In the spring of 1983, there was a Motown styled song with a reggae beat that was sweetly rendered by a soulful Boy George with his group the Culture Club. The song peaked at #2 for three weeks losing the battle for #1 to Michael Jackson's "Billie Jean".

George O'Dowd was born June 14, 1961 in Kent, England and raised Catholic. His father used to beat his mother, even when she was pregnant with George. No stranger to heartbreak from an early age, he began to experiment with cross dressing looking to blur the line between the established sexes and develop his persona.
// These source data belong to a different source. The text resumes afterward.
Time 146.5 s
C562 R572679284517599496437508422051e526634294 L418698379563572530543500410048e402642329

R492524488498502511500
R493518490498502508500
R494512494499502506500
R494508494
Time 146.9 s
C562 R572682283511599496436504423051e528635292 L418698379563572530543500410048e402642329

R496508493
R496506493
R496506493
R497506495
He began clubbing in his new drag, making friends on the club circuit like Marilyn and caught the attention of Malcolm McLaren (Manager of Sex Pistols). McLaren hooked him up with Bow Wow Wow and George adopted the moniker Lieutenant Lush. Unable to reconcile lead vocal duties with co lead Annabella Lwin, he left Bow Wow Wow to start his own band.

The first member he recruited was bassist Mikey Craig, then drummer Jon Moss and finally guitarist Roy Hay and chose the name Sex Gang Children. After some discussion that their name was too controversial, they fell on Culture Club when they realized that they had an Irish person, a Jewish person, a Black person and a British person, so the new name was adopted. George dubbed himself Boy George which was ironic considering his androgyny.
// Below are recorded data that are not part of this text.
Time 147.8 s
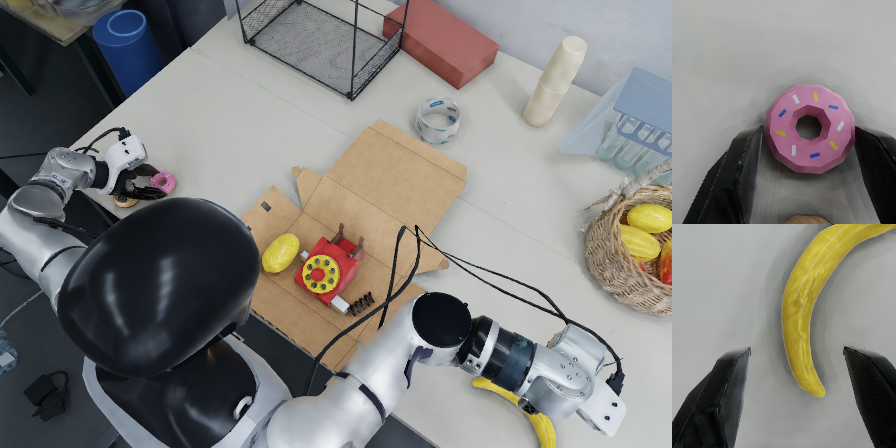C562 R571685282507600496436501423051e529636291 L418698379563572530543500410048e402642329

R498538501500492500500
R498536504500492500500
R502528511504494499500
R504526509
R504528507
EMI was the first to get them into the studio, but it was not a match made in heaven so EMI let the group go. Virgin Records snapped them up and put them to work preparing their first album release.

Their first two singles "White Boy" and "I'm Afraid Of Me" did not do very well. Just before the group was going to appear on the BBC, George wrote a song called "Do You Really Want To Hurt Me". It was recorded live in the studio without studio gadgetry and its simplicity underlined its soulfulness. Background singer Helen Terry was brought in and provided the perfect accompaniment. Boy George did his vocal in one take and refused to redo it once it was discovered that the master tape was running slow. The studio engineers were able to correct the mistake to everyone's satisfaction and the song was given a place on their first album.

Boy George was not confident that "Hurt Me" would be a hit, and did not want it released as a single as "it was a very personal song" and not commercial enough to make an impact. The label suggested they remove 20 seconds from the middle, but George retorted "Don't blame me if it flops". Well, they had nothing to worry about as it became a worldwide sensation peaking at #2 on the Hot100 for three weeks, #8 on the Adult Contemporary chart, #39 on the R&B survey and #34 on the disco/dance chart.